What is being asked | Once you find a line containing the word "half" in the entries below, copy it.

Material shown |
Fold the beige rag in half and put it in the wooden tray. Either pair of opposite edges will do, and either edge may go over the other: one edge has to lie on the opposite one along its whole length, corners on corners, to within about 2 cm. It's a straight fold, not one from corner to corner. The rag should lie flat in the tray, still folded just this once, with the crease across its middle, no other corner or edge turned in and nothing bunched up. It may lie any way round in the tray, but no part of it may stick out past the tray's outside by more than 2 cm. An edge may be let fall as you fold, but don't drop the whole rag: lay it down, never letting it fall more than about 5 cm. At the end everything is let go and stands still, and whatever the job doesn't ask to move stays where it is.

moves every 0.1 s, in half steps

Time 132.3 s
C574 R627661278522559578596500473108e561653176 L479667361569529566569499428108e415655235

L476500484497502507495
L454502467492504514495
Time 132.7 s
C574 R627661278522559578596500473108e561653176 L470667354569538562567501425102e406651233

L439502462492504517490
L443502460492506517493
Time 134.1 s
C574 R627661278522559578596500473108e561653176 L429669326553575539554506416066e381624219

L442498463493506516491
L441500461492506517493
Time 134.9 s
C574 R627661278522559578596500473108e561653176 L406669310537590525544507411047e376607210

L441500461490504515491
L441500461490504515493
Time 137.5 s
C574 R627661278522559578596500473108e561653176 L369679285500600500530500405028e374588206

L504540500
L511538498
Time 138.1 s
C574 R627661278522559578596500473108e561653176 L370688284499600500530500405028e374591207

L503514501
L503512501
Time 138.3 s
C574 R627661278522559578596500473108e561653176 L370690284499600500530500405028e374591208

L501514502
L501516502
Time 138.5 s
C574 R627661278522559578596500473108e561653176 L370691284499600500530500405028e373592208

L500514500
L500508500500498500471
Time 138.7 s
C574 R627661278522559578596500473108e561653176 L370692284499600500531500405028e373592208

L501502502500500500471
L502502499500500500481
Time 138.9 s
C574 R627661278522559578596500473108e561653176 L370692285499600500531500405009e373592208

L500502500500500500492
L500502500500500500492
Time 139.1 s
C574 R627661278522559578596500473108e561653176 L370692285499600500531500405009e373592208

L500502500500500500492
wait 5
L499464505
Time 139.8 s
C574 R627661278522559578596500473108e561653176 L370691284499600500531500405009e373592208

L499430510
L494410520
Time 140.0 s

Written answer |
Fold the beige rag in half and put it in the wooden tray. Either pair of opposite edges will do, and either edge may go over the other: one edge has to lie on the opposite one along its whole length, corners on corners, to within about 2 cm. It's a straight fold, not one from corner to corner. The rag should lie flat in the tray, still folded just this once, with the crease across its middle, no other corner or edge turned in and nothing bunched up. It may lie any way round in the tray, but no part of it may stick out past the tray's outside by more than 2 cm. An edge may be let fall as you fold, but don't drop the whole rag: lay it down, never letting it fall more than about 5 cm. At the end everything is let go and stands still, and whatever the job doesn't ask to move stays where it is.
moves every 0.1 s, in half steps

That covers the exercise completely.